Derek raised his head. Little white flecks stamped our upturned faces like being hit with cool mist. “Is this a prank, too?” he snickered.

“No,” Collin said. “It’s very serious.”

I rolled my eyes. “It’s just a snow-bow.”

“Huh.” Derek’s forehead creased. “I’ve never seen one of those before.”

“Me neither. I’ve never seen it snow and be sunny at the same time.”

“Only in Minnesota,” I chimed in.

The three of us watched the sky with vigilance like people in a desert searching for an oasis.

“I wish we could go on trips with Dad,” Derek murmured.

“Why?" Collin asked. "I’m sure it’s boring."

“I miss Dad.”

“Me too, but he comes back.”

“He’s gone all the time.”

“He calls.”

“No, he doesn’t.”

We all jumped when Mom shouted from the other side of the screen door: “There’s more!”

“Okay, take that down,” I told Derek.

Reluctantly, Derek lifted the box he'd brought out and started down the steps past me and Collin on wobbly legs. 

I asked, “Do you think it’ll ever do this again?”

“Probably not. And I’m going to be the first to see it,” Collin teased, using his hand as a visor to help him see through the golden, quickening snowfall.

Derek scoffed, “Nuh uh, I will! I’ll—" He stumbled off the bottom step and landed on the box with a crash. The top burst open.

I hurried to help him up. “Are you alright?”

He checked his body for blood or scratches. When he didn’t see any, he groaned, “Yeah, I’m okay.”

“Hurry and pick it all up before Mom sees,” I said anxiously. The three of us scrambled to pick up Dad’s toothbrush, electric trimmer, and all the other personal items that had spilled onto the ground.

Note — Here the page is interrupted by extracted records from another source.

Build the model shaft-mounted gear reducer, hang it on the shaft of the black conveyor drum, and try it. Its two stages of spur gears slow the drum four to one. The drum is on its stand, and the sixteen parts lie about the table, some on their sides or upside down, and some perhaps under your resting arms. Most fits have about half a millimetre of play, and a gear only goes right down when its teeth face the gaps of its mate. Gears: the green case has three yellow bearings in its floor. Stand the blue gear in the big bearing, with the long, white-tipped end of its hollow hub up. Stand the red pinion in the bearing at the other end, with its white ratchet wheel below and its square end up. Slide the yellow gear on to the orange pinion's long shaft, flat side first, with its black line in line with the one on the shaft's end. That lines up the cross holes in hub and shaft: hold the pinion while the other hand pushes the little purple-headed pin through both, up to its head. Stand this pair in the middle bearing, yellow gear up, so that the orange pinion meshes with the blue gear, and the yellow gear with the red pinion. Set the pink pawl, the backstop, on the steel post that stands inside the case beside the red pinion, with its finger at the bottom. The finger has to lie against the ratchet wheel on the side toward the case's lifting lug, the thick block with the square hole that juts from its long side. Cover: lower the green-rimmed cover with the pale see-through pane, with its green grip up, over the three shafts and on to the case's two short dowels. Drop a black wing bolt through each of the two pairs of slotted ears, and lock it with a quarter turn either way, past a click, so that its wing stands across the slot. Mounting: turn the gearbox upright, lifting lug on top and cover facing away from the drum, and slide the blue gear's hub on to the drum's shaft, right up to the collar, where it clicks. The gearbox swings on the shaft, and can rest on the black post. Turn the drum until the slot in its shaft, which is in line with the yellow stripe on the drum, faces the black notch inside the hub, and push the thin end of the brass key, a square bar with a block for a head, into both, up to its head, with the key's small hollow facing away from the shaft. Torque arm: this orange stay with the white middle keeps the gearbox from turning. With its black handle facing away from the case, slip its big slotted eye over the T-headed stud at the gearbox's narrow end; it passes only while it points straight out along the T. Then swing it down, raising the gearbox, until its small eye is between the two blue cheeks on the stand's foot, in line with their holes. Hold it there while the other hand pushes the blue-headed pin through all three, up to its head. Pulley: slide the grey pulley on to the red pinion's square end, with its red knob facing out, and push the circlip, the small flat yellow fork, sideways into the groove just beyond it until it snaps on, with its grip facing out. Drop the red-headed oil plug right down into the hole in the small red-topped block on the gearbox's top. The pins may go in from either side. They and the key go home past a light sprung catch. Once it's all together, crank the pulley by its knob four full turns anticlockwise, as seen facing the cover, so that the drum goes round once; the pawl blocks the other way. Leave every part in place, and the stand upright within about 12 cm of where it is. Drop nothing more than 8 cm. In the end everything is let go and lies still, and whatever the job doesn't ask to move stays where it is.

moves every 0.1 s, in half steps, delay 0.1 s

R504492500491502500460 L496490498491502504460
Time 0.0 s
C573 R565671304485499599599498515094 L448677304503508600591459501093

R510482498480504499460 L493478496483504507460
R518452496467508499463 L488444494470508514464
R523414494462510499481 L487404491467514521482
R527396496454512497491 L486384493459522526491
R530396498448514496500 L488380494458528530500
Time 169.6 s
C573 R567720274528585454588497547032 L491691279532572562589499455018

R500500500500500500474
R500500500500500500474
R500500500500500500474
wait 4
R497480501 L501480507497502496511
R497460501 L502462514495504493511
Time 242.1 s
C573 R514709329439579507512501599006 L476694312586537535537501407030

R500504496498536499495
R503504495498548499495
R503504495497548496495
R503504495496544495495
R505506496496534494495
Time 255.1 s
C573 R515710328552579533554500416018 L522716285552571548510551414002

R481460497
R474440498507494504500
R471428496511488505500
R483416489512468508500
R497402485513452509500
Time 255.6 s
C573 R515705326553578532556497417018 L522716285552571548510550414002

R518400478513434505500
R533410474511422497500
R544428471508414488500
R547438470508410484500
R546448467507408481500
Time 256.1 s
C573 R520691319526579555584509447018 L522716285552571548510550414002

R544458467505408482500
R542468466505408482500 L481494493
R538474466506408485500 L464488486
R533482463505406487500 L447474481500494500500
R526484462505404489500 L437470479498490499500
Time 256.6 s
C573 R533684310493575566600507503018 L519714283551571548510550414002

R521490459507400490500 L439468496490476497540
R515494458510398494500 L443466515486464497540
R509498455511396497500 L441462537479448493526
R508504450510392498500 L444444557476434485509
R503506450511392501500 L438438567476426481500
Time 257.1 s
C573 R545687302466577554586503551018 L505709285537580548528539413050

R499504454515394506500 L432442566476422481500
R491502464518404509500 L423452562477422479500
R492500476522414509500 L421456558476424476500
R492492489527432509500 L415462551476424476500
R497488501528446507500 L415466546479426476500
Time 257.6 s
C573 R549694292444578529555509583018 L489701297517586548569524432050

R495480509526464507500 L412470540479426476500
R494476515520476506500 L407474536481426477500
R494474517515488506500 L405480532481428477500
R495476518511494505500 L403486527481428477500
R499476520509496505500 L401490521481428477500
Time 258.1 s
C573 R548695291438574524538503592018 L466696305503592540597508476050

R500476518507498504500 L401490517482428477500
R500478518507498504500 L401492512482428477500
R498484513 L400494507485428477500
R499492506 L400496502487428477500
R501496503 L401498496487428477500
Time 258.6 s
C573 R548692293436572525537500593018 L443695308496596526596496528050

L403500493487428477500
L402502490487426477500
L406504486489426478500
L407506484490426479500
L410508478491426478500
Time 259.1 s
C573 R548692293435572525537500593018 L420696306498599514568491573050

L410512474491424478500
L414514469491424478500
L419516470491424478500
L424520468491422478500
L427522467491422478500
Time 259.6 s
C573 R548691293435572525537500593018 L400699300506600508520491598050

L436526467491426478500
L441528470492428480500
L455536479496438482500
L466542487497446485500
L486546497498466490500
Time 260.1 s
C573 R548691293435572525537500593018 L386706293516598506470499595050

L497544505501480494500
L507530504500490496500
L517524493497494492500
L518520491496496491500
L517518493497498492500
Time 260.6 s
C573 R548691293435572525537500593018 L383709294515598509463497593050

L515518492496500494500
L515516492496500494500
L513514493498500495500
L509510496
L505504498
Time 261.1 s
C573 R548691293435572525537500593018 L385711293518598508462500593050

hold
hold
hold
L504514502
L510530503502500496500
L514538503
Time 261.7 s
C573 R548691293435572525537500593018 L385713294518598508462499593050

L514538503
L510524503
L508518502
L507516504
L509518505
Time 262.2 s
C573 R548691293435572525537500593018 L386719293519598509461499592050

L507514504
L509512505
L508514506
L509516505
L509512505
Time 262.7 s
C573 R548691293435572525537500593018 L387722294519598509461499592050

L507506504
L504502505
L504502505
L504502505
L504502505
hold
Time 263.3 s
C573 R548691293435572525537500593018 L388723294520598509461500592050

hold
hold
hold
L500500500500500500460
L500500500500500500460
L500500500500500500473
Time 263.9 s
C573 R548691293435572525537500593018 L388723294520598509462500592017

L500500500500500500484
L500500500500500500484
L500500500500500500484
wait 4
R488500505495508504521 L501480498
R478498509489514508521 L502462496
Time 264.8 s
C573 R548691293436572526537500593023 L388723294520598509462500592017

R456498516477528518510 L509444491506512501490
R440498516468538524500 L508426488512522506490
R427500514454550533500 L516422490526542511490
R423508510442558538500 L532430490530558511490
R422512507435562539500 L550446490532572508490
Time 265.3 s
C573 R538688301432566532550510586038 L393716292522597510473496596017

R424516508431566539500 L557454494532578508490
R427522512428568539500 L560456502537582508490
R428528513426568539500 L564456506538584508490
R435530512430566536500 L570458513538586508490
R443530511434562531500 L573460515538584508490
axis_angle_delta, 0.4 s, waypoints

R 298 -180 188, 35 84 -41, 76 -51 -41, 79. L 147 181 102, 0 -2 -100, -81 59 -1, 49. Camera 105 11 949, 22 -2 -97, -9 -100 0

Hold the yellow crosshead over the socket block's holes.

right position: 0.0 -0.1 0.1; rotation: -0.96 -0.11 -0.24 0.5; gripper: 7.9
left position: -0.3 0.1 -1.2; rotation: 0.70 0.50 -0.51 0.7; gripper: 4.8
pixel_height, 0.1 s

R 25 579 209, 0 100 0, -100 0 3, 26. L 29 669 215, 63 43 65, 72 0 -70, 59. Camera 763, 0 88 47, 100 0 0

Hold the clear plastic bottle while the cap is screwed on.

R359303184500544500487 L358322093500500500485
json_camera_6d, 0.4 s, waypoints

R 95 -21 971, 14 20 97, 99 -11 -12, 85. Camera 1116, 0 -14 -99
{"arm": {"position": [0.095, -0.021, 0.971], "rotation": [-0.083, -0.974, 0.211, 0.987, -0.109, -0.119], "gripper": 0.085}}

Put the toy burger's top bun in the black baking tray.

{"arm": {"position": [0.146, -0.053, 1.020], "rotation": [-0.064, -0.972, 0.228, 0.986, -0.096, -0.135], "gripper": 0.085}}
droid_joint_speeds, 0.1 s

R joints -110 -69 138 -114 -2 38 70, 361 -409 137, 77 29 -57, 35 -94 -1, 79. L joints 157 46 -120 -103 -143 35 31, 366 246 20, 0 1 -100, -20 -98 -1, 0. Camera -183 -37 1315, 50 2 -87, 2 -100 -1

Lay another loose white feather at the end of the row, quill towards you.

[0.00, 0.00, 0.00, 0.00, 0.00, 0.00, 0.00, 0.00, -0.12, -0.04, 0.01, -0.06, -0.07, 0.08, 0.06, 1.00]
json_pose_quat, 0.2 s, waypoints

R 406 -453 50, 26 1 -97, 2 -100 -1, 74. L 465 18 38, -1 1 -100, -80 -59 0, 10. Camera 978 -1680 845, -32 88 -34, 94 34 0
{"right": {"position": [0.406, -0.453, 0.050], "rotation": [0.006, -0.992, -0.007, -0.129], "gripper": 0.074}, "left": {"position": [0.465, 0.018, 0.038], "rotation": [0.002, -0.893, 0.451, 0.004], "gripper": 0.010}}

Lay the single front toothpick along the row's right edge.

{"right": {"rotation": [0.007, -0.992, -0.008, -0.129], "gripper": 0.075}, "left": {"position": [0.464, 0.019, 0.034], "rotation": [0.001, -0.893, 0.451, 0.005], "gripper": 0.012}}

“Look,” I heard Collin say. My head snapped toward the sky, but all I saw were gray clouds closing up over the blue.

“I don’t see it.”

“No, that,” Collin pointed to a greeting card, growing wrinkled and wet on the pavement. “Is there money inside?”

Turning over the card, I saw a large heart on the front. “Valentine’s Day.”  When I opened it, I didn't find money. Instead, I noticed a message in pencil, clearly having been erased and rewritten many times, was inside.

You know I miss you everyday.

“Who was it for?” Collin asked, bent over the box. “Did Dad give it to Mom? Or the other way?”

“Mom gave it to Dad I bet,” Derek said.

As I read the card, I teetered between fear and youthful ignorance. I felt as though I’d been hollowed out like a pumpkin.

I know you have kids.

“What does it say, Candace?”

But...

Collin came over to get a glimpse. I closed the card.

“Something corny like they all do.”

“Aw, well looks like we missed our chance!” Collin said, looking woefully at the sky.

I hadn’t noticed the sun disappear.

“It’s not real. I know you guys are making it up,” Derek grumbled.

“Well, you’ll think that until you see one. I’m going to go get something else,” Collin said, jogging up the steps. “I want to make sure it's all out here before he comes."

My heart beat against the guitar picks in my pocket. The card dangled from my fingertips. Staring down the driveway, I wondered which I would confront him with.

“Hey, here’s something of Mom’s,” Derek exclaimed. He held a pair of earrings in his palm. “I knew it was going to be a yard sale! You liars!”

At the time, I just couldn’t get why we were putting Dad’s stuff in the driveway. But even then I was old enough to understand that the jewelry in my brother’s hand was not my mother’s.